Accompanying this all-important HDMI jack are a set of component video outputs, an RGB-ready Scart, the usual - but in this company, eminently avoidable - composite and S-video options, coaxial and optical digital audio outputs, an RS232 port for custom installation integration, and a seriously spacious set of multichannel audio phono outputs. The space between each line out is necessary to accommodate Marantz-engineered 'HDAM' discrete circuit boards provided for each individual channel.
Universal spinner
Features beyond those already mentioned are numerous. The most significant, however, is the DV9500's universal disc playback, meaning it can handle Super Audio CD and DVD-Audio discs as well as the usual DVD-Video and CD flavours.

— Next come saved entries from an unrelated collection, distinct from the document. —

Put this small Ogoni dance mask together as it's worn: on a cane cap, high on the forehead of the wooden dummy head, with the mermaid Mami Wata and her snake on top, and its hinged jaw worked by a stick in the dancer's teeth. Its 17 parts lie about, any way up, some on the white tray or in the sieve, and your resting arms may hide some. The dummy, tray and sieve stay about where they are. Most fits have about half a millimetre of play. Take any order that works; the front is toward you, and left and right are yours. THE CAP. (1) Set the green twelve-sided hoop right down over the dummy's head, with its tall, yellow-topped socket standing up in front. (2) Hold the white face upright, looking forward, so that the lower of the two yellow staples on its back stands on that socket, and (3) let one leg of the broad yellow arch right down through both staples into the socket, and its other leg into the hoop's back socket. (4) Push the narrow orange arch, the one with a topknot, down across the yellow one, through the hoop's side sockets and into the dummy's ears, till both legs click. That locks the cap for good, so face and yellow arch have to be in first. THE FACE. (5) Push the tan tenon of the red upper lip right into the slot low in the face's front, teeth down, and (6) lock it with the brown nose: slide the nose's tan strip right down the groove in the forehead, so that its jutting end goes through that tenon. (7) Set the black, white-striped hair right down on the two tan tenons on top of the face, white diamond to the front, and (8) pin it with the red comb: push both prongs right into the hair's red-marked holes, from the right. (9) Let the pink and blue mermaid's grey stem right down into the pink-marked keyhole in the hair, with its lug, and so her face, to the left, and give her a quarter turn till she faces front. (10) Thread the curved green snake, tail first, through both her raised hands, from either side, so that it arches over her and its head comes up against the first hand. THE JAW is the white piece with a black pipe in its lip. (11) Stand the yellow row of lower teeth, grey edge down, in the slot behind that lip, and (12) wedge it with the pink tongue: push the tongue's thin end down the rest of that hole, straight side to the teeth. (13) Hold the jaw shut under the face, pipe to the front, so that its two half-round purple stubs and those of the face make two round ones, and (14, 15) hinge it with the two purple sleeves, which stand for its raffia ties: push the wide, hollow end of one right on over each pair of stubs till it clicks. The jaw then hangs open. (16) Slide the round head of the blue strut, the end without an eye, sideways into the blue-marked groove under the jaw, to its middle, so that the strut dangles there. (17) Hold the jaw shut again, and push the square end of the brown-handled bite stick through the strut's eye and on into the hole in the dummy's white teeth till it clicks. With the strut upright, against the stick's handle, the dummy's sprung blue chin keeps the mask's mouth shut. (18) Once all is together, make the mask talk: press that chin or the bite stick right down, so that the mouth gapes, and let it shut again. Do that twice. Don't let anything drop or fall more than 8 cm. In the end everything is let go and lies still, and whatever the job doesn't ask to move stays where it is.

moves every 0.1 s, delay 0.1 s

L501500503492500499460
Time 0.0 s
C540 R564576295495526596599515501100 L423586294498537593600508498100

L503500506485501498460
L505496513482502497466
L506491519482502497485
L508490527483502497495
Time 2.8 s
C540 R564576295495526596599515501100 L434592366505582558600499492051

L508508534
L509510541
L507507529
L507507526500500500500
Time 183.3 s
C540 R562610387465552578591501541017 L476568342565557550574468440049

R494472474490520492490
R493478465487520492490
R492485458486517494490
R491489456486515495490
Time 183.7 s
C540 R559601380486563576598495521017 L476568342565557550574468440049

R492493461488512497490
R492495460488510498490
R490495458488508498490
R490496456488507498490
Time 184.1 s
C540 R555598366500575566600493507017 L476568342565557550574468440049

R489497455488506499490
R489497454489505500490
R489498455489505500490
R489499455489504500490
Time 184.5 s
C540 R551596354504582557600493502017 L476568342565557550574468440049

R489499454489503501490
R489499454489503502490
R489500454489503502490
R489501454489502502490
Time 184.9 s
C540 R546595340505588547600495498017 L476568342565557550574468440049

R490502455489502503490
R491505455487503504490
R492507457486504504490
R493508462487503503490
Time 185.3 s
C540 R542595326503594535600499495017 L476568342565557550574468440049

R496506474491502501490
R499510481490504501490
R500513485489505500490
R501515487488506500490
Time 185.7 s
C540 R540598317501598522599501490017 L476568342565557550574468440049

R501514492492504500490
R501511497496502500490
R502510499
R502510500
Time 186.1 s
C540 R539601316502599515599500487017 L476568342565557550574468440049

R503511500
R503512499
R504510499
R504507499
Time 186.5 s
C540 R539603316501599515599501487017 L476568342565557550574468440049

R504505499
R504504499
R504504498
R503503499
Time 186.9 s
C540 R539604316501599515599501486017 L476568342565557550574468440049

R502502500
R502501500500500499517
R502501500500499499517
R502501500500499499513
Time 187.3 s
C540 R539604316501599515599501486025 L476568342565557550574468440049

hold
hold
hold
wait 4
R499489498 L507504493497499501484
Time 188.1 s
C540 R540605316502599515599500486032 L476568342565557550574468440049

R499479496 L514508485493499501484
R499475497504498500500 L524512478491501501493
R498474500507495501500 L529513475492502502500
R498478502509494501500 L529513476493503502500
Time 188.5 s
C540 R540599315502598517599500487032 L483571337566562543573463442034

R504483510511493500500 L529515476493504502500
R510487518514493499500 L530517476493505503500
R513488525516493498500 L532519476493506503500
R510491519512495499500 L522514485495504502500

But also registering interest are its progressive scan output, onboard DTS and Dolby Digital decoding, serious 216MHz/14-bit video D/A conversion, full 192kHz/24-bit audio conversion, multiple picture adjustments and a lip-sync corrector. Yes, this thoughtful little beauty allows you to introduce variable delay between the picture and sound from the DV9500 to compensate for any lip-sync issues generated by your screen (a problem with some LCD, DLP and plasma devices).
It's also worth mentioning that the DV9500 carries a completely new feature - DTS 96/24 and Dolby Headphone processing. This aims to recreate a 5.1-channel soundstage from just an ordinary set of headphones, without causing 'listener fatigue'.
Thankfully, the DV9500 doesn't undermine all of its front-end finery with a slip-shod performance. Far from it. I've been reviewing DVD players - loads of them - since DVD first appeared, so it takes a lot to shock me these days. But that's precisely what the DV9500's pictures did. For the first hour of my review I was transfixed by its images.
Perhaps their most outstanding characteristic is sharpness. Using either the HDMI or component output (and surely nobody spending this much on a DVD deck would use anything less) I think you'd have to pay significantly more to see a DVD picture look more sublimely textured or finely detailed. The tiniest weave in the most subtle of suits, for instance, is immaculately rendered, faces have layers of character and scenes have tangible depth as backgrounds become clearer and richer - highly impressive.